When artificial general intelligence (AGI) eventually arrives, will it be our servant? Our master? Or something else altogether, maybe even something supernatural? As a routine precaution, I for one welcome whatever form our new AI creations take. But Meta maestro Mark Zuckerberg reckons his competition in the AI industry are actually suffering from what you might call a God delusion.
Speaking to YouTube channel Kallaway (via Tech Crunch), El Zuck took aim at what he sees as the competition’s overly messianic approach to AI development.
“I find it a pretty big turnoff when people in the tech industry talk about building this ‘one true AI,’. It’s almost as if they think they’re creating God or something. That’s not what we’re doing, I don’t think that’s how this plays out,” Zuckerberg said.
He also criticised what he saw as a monopolistic approach to AI development. “Some people are saying that there’s going to be the one true big AI that can do everything and I just don’t think that that’s the way that things tend to go. I get why if you’re in some AI lab you want to feel like what you’re doing is super important, like ‘we’re building the one true thing for the future’.”
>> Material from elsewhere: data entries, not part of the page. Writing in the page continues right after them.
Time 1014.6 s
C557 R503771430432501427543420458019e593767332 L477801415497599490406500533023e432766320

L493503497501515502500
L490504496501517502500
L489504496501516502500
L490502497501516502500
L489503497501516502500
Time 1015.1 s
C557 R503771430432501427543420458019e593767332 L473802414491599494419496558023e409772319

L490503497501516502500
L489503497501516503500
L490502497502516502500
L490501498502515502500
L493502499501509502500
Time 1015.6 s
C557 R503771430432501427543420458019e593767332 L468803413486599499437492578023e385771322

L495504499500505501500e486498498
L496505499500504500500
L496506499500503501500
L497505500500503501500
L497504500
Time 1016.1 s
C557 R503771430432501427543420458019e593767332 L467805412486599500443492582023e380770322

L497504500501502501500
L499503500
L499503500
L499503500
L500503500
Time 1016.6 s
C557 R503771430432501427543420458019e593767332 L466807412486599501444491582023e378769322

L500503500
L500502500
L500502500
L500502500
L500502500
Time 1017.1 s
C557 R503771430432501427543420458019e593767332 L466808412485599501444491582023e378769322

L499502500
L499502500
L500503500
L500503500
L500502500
“But I just think realistically that’s not that’s not how stuff works. It’s not like there was one app on people’s phones that people use. There’s not one creator that people want all their content from, there’s not one app that people want all their content from, there’s not one business that people want to buy everything from.”
He has a point, although he makes it without any sense of irony. After all, Meta gives every bit the impression of wanting to own absolutely as much of our digital lives as humanly possible.
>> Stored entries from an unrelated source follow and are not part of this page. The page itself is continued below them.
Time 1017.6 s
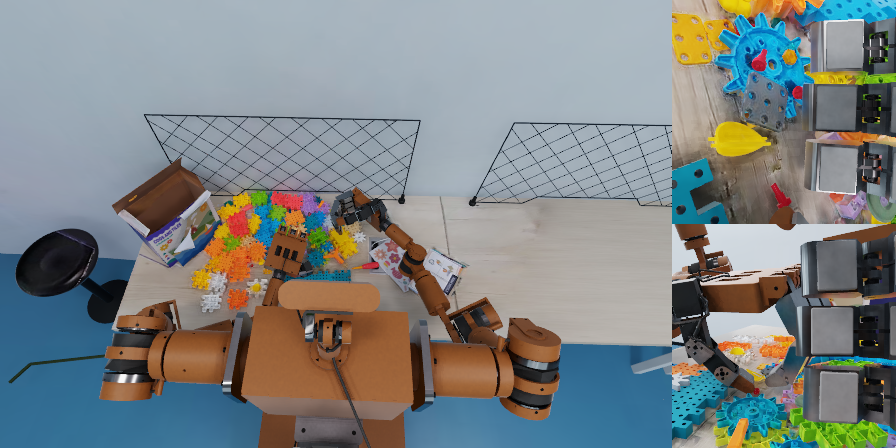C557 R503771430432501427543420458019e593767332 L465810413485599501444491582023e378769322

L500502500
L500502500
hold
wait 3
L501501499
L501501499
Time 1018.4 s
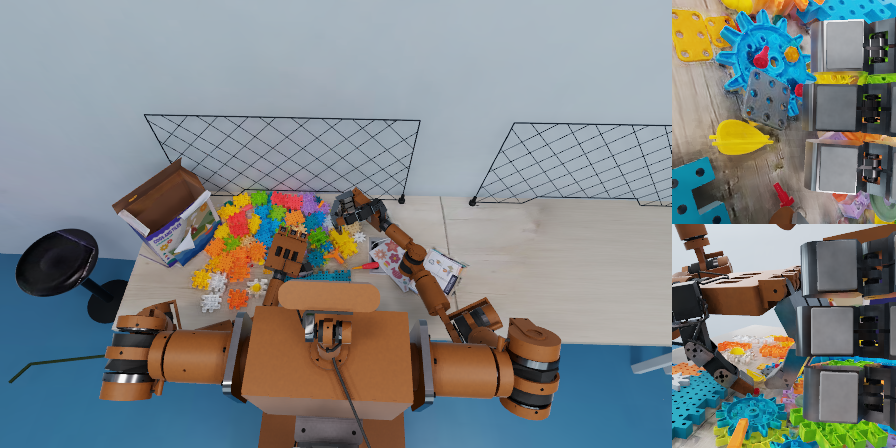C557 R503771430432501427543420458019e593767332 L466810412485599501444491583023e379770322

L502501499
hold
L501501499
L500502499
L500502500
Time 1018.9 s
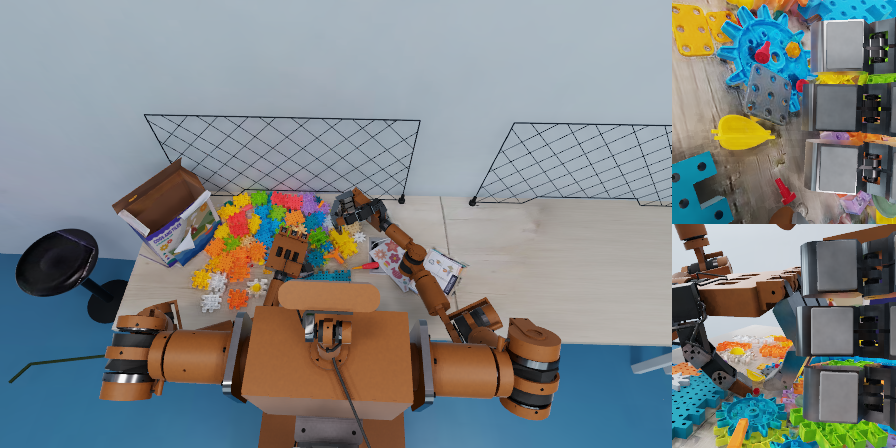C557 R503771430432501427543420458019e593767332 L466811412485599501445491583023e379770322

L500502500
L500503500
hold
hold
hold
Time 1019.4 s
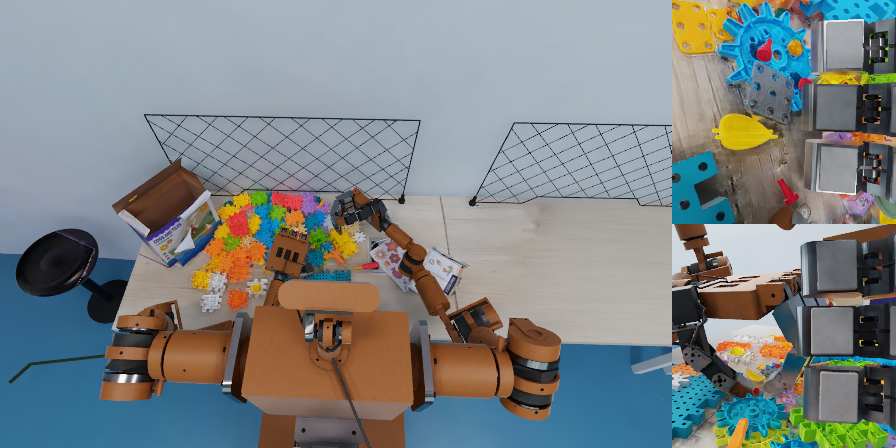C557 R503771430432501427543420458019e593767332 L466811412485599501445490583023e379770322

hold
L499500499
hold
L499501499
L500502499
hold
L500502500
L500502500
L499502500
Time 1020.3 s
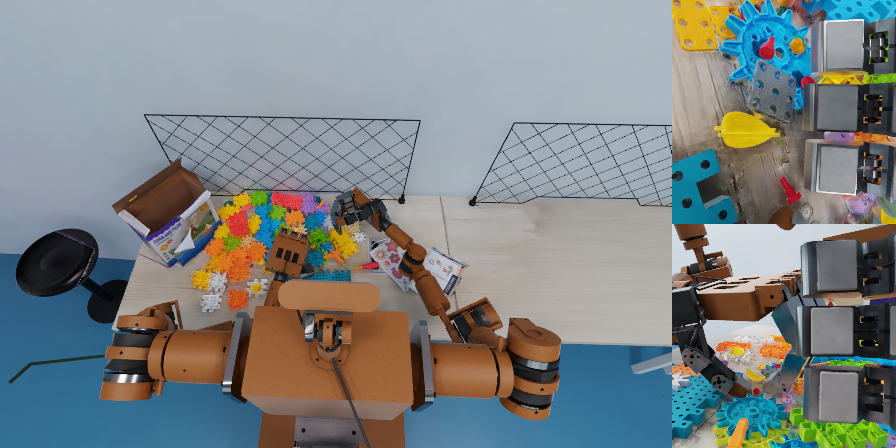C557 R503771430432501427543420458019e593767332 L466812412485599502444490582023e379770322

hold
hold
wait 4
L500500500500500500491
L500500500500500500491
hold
Facebook started off as an online directory for college students to check out how hot their classmates were. Now it wants in on all your social activities, on everything you sell, the messages you send, who you date, the works. If Zuckerberg’s Metaverse isn’t his attempt to make Meta the universal app for pretty much everything, I’m not sure what it is.
Indeed, the cynical might suggest that what’s really driving Zuckerberg’s comments is his fear that Meta is increasingly being marginalised in the AI space. Apple recently chose to go with OpenAI for its AI technology on iPhone, iPad and Mac, for instance, which threatens to make Meta’s products less relevant to a very, very large customer base.
Much of the rest of the interview covered Zuckerberg’s vision of the future, which largely involves smartglasses gradually replacing smartphones. Zuckerberg doesn’t see that happening immediately, he still thinks we’ll have phones in our pockets in 10 years. It’s just we’ll be reaching for them a lot less often.
Add in head-up displays and wristbands that intercept signals from the brain, allowing users to do things like type with little to no actual hand movement, and you get an idea of the future according to The Zuck. It’s a bit creepy.
Whatever, it’s a broad ranging interview and you don’t need to be a fan of Zuckerberg or really even think much of what he says makes sense to find it interesting. For better or worse, he’s unarguably an extremely influential figure with an dominant position in social media and the ability to spend billions of dollars pushing technology and how we use it in whatever direction he fancies.